Thursday, March 26, 2009

reality check

late last night i learned that my dad has colon cancer. gianna got home from cubbies with the kids and after we put them to bed she asked me if i knew about my dad. so i was rather blown away when she told me what was going on. my first reaction was "wait a minute, why didn't they tell me this!?!?" after going to bed a little concern crept in and i couldn't sleep last night. if you know anything about my family, you know that my mom is a serious cancer survivor (4x). there has never been too much ever mentioned about my dad since he is a healthy person. yeah, there are some minor issues, but nothing big like this.

after calling him this afternoon to talk, i feel better about the situation. basically my dad tells it like this: everyone gets polyp's in your colon, and most everyone will have one be cancer. with screening the doctors find them, cut them out, and put you back together.
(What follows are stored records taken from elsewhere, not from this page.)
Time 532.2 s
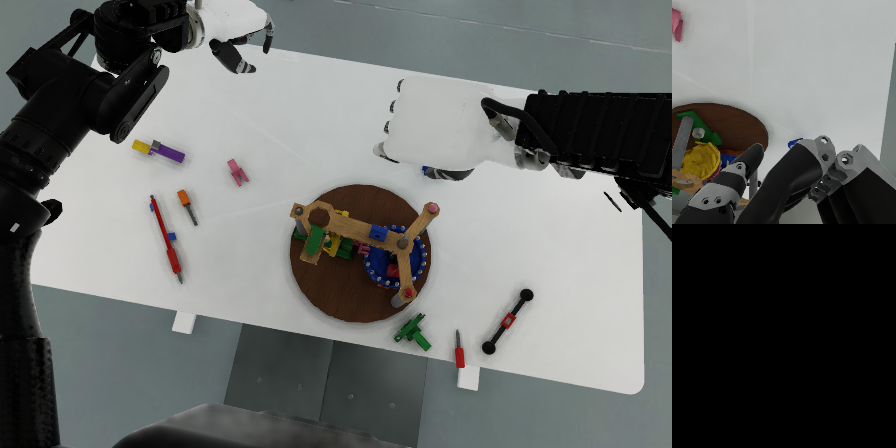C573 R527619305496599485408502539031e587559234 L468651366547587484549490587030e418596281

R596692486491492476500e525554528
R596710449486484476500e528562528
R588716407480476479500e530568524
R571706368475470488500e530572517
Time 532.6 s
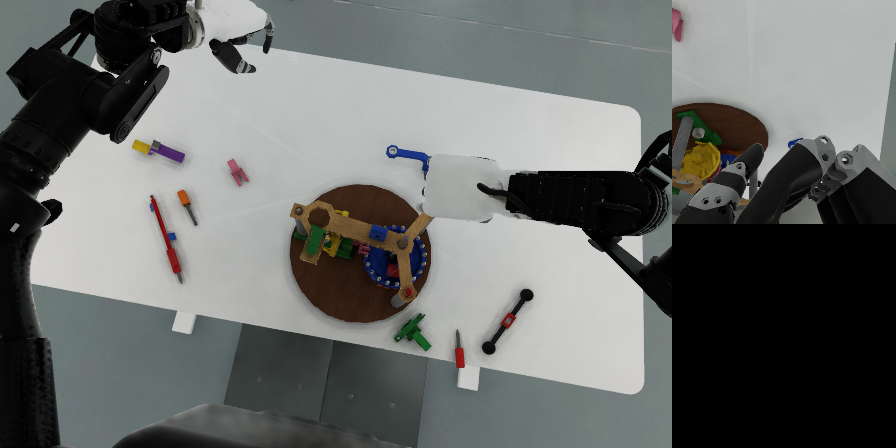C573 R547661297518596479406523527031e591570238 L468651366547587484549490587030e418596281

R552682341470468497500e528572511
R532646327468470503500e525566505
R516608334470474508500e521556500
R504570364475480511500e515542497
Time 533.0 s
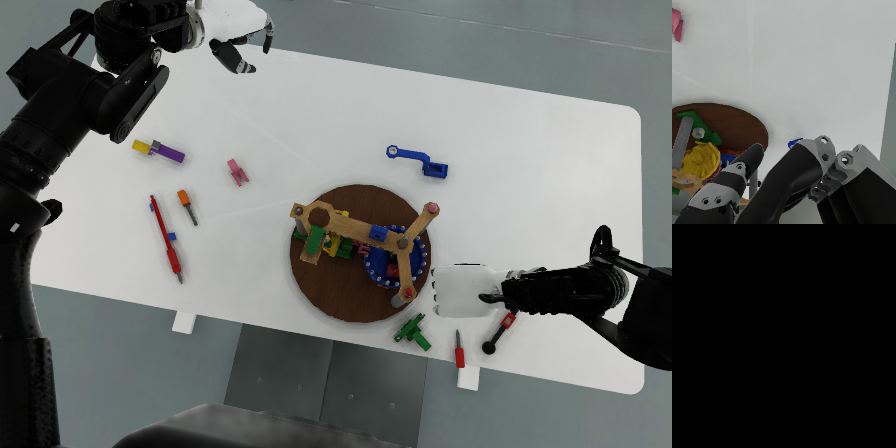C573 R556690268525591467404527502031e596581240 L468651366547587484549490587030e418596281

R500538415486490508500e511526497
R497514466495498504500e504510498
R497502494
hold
to put it into other words, my dad will go into surgery on thursday next week. the cancer will be taken out and along with it 12 inches of his colon. from there he will have about a three month recovery time table. yikes.

i have never thought that my dad would be the one to have cancer. there is so much focus on my mom's side that i must say that i do neglect the medical stuff from my dad's side of the family. in three weeks i myself have to go get screened for cancer. i wasn't really thinking about it at all until today. i don't anticipate there to be anything wrong with me, although others may debate this fact, but there is that little bit of doubt that lingers in the back of my head.

this is all a little too sobering.

3 comments:

librariane said...

I know exactly what you mean.

Jenny Aust said...

Wow...sorry to hear about your dad Chris. Hard stuff like this really puts things in perspective. I will be praying for you and your family the next few weeks.

Sandy said...

Chris I had no idea about your Dad - So to hear this news. Keep us posted on his status.